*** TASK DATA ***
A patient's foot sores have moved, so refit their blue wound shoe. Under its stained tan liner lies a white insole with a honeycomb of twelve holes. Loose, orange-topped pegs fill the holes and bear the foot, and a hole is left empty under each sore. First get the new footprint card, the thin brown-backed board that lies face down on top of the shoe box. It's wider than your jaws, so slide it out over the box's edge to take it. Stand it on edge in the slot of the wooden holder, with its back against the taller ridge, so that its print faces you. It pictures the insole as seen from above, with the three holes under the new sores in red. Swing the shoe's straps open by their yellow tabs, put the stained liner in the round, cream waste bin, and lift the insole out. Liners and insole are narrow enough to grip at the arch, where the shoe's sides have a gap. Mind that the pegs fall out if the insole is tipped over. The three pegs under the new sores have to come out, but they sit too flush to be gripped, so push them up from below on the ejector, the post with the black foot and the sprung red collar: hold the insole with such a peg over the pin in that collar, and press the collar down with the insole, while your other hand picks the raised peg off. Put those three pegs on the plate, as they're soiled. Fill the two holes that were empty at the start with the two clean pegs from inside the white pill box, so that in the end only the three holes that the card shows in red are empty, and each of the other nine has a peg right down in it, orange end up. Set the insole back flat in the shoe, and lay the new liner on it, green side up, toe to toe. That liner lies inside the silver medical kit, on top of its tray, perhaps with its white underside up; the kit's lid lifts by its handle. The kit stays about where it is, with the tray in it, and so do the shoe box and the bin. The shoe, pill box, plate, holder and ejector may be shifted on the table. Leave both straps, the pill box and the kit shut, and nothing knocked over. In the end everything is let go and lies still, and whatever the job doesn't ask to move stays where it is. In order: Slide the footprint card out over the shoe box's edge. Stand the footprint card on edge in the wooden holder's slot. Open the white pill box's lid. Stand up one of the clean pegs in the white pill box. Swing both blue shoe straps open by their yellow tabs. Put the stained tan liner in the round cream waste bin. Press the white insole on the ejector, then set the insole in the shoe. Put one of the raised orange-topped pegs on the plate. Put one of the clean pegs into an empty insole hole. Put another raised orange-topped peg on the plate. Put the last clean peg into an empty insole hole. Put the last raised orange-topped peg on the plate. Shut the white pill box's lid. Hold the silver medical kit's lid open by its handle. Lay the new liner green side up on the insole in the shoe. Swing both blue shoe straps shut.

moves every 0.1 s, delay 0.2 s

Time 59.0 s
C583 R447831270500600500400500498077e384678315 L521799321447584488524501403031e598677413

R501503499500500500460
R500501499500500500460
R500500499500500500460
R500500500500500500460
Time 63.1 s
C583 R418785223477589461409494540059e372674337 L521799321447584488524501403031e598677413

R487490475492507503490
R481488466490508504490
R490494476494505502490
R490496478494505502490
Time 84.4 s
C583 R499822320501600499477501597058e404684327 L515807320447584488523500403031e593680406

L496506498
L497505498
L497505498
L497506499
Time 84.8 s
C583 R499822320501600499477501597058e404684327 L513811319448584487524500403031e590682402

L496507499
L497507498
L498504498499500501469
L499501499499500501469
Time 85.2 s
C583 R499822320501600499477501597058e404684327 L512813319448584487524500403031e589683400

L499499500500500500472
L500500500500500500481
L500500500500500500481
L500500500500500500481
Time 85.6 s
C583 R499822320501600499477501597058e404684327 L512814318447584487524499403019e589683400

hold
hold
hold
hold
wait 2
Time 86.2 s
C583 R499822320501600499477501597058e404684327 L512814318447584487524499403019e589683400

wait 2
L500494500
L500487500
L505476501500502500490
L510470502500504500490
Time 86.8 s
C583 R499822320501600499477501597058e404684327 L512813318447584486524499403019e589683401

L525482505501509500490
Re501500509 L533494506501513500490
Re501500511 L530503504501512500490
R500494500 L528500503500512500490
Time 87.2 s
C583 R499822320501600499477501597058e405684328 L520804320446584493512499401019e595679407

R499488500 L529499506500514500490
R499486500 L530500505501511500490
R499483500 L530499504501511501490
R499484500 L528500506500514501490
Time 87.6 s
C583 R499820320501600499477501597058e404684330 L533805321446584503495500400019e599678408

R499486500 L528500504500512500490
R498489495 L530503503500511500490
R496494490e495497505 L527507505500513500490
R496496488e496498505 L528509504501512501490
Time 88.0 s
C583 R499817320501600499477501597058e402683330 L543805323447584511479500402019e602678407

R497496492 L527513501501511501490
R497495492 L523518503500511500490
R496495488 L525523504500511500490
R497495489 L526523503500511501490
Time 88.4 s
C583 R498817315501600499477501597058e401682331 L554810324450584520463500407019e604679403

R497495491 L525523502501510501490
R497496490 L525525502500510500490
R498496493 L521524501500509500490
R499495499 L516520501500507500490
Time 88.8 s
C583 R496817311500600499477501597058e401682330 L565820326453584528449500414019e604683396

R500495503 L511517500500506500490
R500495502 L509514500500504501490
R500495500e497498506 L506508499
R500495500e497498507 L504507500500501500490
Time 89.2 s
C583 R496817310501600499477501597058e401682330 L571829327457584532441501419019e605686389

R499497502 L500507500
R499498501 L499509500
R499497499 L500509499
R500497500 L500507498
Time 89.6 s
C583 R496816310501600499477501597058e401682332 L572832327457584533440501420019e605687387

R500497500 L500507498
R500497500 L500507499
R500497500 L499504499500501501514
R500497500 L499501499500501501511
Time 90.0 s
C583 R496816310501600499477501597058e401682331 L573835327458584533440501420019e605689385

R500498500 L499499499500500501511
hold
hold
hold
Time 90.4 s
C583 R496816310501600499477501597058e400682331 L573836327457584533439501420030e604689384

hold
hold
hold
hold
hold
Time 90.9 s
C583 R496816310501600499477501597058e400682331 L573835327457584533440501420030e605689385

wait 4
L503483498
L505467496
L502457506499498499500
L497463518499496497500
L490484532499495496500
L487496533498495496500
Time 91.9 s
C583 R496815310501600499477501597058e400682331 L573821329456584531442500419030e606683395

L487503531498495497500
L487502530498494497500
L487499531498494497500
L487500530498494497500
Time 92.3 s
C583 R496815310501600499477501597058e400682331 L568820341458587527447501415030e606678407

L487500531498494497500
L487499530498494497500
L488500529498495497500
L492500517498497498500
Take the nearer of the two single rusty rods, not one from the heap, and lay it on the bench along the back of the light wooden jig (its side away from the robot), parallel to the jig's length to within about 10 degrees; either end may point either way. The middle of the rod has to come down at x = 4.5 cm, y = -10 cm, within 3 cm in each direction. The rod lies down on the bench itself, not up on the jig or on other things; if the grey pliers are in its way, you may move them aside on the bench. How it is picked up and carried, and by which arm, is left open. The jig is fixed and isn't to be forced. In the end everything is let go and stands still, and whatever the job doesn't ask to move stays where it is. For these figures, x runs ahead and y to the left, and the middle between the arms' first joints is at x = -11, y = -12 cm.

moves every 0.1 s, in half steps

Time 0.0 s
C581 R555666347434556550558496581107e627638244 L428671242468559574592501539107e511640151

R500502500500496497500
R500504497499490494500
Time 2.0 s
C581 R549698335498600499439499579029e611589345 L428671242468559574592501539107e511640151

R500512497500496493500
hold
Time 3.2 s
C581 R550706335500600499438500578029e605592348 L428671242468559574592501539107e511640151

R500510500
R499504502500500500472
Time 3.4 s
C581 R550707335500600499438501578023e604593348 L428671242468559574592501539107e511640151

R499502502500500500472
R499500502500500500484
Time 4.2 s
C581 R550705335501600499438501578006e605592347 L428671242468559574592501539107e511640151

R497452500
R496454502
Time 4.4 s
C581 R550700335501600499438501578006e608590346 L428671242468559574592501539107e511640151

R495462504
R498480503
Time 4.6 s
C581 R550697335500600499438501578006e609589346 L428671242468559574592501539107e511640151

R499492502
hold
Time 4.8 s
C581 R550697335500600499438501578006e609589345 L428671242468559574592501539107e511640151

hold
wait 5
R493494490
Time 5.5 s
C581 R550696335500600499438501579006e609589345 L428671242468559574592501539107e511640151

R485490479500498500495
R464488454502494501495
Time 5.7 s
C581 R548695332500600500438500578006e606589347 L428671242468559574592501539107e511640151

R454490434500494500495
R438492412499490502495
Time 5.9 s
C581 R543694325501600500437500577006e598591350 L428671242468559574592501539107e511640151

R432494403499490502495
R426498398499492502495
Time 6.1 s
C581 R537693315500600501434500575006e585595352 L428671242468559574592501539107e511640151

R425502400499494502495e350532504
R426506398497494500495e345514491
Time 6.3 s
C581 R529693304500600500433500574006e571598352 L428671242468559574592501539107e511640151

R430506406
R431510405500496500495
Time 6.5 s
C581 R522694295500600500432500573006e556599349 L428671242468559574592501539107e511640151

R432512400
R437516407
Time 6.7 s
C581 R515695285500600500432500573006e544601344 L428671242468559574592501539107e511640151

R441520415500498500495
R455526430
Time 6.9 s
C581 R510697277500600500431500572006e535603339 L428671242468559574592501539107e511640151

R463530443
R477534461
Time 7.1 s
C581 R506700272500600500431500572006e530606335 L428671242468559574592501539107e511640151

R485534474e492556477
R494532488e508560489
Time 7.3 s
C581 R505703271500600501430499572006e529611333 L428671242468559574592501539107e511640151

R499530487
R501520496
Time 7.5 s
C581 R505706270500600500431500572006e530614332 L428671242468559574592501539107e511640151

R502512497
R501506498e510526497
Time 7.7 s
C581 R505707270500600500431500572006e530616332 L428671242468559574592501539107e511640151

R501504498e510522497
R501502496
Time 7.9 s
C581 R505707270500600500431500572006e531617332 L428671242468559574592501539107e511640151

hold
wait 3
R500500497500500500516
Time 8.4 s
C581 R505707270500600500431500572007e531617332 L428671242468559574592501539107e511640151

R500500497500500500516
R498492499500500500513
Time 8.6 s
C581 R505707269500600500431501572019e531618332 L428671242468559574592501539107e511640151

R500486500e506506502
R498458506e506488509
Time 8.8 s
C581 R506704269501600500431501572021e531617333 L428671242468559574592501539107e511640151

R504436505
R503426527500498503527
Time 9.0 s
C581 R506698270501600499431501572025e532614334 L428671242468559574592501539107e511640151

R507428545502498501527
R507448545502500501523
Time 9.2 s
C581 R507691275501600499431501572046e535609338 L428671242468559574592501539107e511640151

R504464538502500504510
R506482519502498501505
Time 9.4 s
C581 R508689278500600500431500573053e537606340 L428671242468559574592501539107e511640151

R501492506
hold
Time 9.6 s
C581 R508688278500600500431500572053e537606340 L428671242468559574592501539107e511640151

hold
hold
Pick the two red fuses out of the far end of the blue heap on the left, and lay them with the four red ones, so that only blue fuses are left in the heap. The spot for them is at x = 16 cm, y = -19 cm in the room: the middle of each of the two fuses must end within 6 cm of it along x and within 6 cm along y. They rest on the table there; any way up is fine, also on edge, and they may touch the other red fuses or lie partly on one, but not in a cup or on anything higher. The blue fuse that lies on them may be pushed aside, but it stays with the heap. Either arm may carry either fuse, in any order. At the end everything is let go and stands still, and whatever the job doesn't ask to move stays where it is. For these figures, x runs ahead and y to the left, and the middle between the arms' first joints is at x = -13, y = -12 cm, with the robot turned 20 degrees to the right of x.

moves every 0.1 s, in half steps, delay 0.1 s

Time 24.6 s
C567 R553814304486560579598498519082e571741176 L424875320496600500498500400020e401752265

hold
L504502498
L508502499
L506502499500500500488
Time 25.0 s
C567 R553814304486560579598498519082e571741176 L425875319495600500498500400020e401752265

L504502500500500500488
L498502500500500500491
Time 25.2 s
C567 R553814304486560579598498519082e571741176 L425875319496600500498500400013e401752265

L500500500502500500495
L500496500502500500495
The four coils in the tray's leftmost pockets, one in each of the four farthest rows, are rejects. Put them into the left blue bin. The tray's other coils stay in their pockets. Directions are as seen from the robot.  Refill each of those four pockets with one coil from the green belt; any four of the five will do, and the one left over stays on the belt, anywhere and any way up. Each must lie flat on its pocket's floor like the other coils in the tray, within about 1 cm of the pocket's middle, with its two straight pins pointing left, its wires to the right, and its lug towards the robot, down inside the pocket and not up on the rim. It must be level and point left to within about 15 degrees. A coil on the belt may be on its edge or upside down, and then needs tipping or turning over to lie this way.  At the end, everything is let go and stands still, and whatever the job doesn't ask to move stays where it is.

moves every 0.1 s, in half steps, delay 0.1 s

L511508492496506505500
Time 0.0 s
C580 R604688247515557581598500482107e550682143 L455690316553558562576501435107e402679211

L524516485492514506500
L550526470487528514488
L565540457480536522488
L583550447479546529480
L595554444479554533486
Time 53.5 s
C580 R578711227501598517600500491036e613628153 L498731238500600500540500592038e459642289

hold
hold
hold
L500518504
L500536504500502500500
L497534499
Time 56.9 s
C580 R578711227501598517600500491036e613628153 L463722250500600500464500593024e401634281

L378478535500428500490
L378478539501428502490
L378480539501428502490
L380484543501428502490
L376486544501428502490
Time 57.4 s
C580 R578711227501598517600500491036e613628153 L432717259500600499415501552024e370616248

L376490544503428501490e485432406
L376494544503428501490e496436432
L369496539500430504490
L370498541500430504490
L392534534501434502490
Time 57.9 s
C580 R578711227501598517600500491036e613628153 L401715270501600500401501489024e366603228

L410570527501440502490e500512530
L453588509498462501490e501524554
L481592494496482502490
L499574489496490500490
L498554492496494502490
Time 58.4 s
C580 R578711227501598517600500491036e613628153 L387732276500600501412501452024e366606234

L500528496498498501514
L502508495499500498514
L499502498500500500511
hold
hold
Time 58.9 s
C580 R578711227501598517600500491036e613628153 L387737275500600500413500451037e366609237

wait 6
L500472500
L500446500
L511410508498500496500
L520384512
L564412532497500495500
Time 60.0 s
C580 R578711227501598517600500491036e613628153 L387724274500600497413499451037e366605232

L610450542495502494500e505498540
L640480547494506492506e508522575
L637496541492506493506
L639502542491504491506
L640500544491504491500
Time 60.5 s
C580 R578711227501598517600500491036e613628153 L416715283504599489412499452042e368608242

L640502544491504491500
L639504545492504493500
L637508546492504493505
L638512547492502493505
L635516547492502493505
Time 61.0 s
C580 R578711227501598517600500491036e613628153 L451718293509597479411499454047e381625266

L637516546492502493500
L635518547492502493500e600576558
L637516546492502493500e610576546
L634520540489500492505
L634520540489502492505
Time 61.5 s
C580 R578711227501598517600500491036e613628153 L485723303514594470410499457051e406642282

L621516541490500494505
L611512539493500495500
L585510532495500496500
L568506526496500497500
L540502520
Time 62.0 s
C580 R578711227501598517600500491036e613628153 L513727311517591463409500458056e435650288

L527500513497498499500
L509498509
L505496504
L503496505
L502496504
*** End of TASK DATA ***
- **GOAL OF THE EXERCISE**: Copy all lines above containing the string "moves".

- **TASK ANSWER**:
moves every 0.1 s, delay 0.2 s
moves every 0.1 s, in half steps
moves every 0.1 s, in half steps, delay 0.1 s
moves every 0.1 s, in half steps, delay 0.1 s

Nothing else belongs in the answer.